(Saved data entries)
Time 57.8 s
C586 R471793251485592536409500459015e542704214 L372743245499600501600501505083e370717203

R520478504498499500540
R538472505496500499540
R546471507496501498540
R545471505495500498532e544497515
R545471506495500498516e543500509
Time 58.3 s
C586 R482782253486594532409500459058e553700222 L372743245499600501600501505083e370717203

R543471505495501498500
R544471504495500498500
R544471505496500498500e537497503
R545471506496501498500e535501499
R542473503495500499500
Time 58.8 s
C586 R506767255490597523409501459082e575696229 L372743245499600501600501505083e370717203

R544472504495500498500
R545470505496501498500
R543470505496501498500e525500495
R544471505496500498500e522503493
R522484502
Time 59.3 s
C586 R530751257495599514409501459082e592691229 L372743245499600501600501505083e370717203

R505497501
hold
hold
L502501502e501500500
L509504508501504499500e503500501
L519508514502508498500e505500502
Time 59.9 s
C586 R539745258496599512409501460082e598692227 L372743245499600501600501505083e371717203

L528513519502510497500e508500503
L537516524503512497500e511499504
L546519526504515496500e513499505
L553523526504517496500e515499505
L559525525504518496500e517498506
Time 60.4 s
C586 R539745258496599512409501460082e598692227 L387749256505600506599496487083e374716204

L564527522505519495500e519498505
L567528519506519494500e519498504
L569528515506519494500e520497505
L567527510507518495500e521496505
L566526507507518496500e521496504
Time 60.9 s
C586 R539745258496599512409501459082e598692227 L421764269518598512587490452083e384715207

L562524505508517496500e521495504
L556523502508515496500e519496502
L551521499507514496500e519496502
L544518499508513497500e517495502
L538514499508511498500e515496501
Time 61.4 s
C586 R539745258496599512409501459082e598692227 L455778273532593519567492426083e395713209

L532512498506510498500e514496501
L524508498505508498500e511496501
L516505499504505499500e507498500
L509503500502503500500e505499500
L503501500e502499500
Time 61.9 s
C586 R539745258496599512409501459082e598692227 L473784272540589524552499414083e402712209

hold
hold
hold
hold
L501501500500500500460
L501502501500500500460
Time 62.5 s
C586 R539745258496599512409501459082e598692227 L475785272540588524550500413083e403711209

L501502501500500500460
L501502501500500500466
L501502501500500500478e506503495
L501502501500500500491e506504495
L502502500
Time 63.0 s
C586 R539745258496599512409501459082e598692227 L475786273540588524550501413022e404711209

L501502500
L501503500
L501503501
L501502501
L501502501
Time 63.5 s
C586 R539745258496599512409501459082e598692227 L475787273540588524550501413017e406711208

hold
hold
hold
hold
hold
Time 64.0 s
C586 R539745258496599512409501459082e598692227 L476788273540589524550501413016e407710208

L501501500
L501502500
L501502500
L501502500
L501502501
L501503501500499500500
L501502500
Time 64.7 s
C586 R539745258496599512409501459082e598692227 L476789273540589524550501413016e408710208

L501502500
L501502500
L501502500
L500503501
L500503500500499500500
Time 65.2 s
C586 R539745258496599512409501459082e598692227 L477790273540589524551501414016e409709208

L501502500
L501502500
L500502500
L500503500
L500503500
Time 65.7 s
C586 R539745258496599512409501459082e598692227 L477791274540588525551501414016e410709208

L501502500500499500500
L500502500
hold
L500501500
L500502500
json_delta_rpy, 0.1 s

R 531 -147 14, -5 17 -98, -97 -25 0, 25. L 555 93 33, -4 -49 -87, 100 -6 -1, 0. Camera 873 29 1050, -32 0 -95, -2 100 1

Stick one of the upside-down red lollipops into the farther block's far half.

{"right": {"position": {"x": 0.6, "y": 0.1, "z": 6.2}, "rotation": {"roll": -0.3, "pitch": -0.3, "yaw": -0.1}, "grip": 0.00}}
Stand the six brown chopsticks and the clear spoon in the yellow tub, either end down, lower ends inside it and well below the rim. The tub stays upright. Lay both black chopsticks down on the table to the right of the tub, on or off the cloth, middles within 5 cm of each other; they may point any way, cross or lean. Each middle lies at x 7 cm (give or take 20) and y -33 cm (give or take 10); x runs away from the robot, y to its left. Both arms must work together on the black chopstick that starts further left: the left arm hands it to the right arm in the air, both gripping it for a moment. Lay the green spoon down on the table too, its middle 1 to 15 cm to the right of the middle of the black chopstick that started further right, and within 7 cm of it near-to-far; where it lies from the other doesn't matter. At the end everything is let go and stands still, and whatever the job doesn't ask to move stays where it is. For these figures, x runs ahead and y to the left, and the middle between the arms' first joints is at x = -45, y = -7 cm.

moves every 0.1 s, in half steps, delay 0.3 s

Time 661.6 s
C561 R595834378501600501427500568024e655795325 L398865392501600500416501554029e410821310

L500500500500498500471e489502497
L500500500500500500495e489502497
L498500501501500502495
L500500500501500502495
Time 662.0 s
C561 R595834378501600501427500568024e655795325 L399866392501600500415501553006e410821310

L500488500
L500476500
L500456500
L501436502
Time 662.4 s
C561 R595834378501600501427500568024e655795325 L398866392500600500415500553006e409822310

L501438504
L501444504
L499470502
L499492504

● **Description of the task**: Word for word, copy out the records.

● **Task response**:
Time 57.8 s
C586 R471793251485592536409500459015e542704214 L372743245499600501600501505083e370717203

R520478504498499500540
R538472505496500499540
R546471507496501498540
R545471505495500498532e544497515
R545471506495500498516e543500509
Time 58.3 s
C586 R482782253486594532409500459058e553700222 L372743245499600501600501505083e370717203

R543471505495501498500
R544471504495500498500
R544471505496500498500e537497503
R545471506496501498500e535501499
R542473503495500499500
Time 58.8 s
C586 R506767255490597523409501459082e575696229 L372743245499600501600501505083e370717203

R544472504495500498500
R545470505496501498500
R543470505496501498500e525500495
R544471505496500498500e522503493
R522484502
Time 59.3 s
C586 R530751257495599514409501459082e592691229 L372743245499600501600501505083e370717203

R505497501
hold
hold
L502501502e501500500
L509504508501504499500e503500501
L519508514502508498500e505500502
Time 59.9 s
C586 R539745258496599512409501460082e598692227 L372743245499600501600501505083e371717203

L528513519502510497500e508500503
L537516524503512497500e511499504
L546519526504515496500e513499505
L553523526504517496500e515499505
L559525525504518496500e517498506
Time 60.4 s
C586 R539745258496599512409501460082e598692227 L387749256505600506599496487083e374716204

L564527522505519495500e519498505
L567528519506519494500e519498504
L569528515506519494500e520497505
L567527510507518495500e521496505
L566526507507518496500e521496504
Time 60.9 s
C586 R539745258496599512409501459082e598692227 L421764269518598512587490452083e384715207

L562524505508517496500e521495504
L556523502508515496500e519496502
L551521499507514496500e519496502
L544518499508513497500e517495502
L538514499508511498500e515496501
Time 61.4 s
C586 R539745258496599512409501459082e598692227 L455778273532593519567492426083e395713209

L532512498506510498500e514496501
L524508498505508498500e511496501
L516505499504505499500e507498500
L509503500502503500500e505499500
L503501500e502499500
Time 61.9 s
C586 R539745258496599512409501459082e598692227 L473784272540589524552499414083e402712209

hold
hold
hold
hold
L501501500500500500460
L501502501500500500460
Time 62.5 s
C586 R539745258496599512409501459082e598692227 L475785272540588524550500413083e403711209

L501502501500500500460
L501502501500500500466
L501502501500500500478e506503495
L501502501500500500491e506504495
L502502500
Time 63.0 s
C586 R539745258496599512409501459082e598692227 L475786273540588524550501413022e404711209

L501502500
L501503500
L501503501
L501502501
L501502501
Time 63.5 s
C586 R539745258496599512409501459082e598692227 L475787273540588524550501413017e406711208

hold
hold
hold
hold
hold
Time 64.0 s
C586 R539745258496599512409501459082e598692227 L476788273540589524550501413016e407710208

L501501500
L501502500
L501502500
L501502500
L501502501
L501503501500499500500
L501502500
Time 64.7 s
C586 R539745258496599512409501459082e598692227 L476789273540589524550501413016e408710208

L501502500
L501502500
L501502500
L500503501
L500503500500499500500
Time 65.2 s
C586 R539745258496599512409501459082e598692227 L477790273540589524551501414016e409709208

L501502500
L501502500
L500502500
L500503500
L500503500
Time 65.7 s
C586 R539745258496599512409501459082e598692227 L477791274540588525551501414016e410709208

L501502500500499500500
L500502500
hold
L500501500
L500502500
json_delta_rpy, 0.1 s

R 531 -147 14, -5 17 -98, -97 -25 0, 25. L 555 93 33, -4 -49 -87, 100 -6 -1, 0. Camera 873 29 1050, -32 0 -95, -2 100 1

Stick one of the upside-down red lollipops into the farther block's far half.

{"right": {"position": {"x": 0.6, "y": 0.1, "z": 6.2}, "rotation": {"roll": -0.3, "pitch": -0.3, "yaw": -0.1}, "grip": 0.00}}
Stand the six brown chopsticks and the clear spoon in the yellow tub, either end down, lower ends inside it and well below the rim. The tub stays upright. Lay both black chopsticks down on the table to the right of the tub, on or off the cloth, middles within 5 cm of each other; they may point any way, cross or lean. Each middle lies at x 7 cm (give or take 20) and y -33 cm (give or take 10); x runs away from the robot, y to its left. Both arms must work together on the black chopstick that starts further left: the left arm hands it to the right arm in the air, both gripping it for a moment. Lay the green spoon down on the table too, its middle 1 to 15 cm to the right of the middle of the black chopstick that started further right, and within 7 cm of it near-to-far; where it lies from the other doesn't matter. At the end everything is let go and stands still, and whatever the job doesn't ask to move stays where it is. For these figures, x runs ahead and y to the left, and the middle between the arms' first joints is at x = -45, y = -7 cm.

moves every 0.1 s, in half steps, delay 0.3 s

Time 661.6 s
C561 R595834378501600501427500568024e655795325 L398865392501600500416501554029e410821310

L500500500500498500471e489502497
L500500500500500500495e489502497
L498500501501500502495
L500500500501500502495
Time 662.0 s
C561 R595834378501600501427500568024e655795325 L399866392501600500415501553006e410821310

L500488500
L500476500
L500456500
L501436502
Time 662.4 s
C561 R595834378501600501427500568024e655795325 L398866392500600500415500553006e409822310

L501438504
L501444504
L499470502
L499492504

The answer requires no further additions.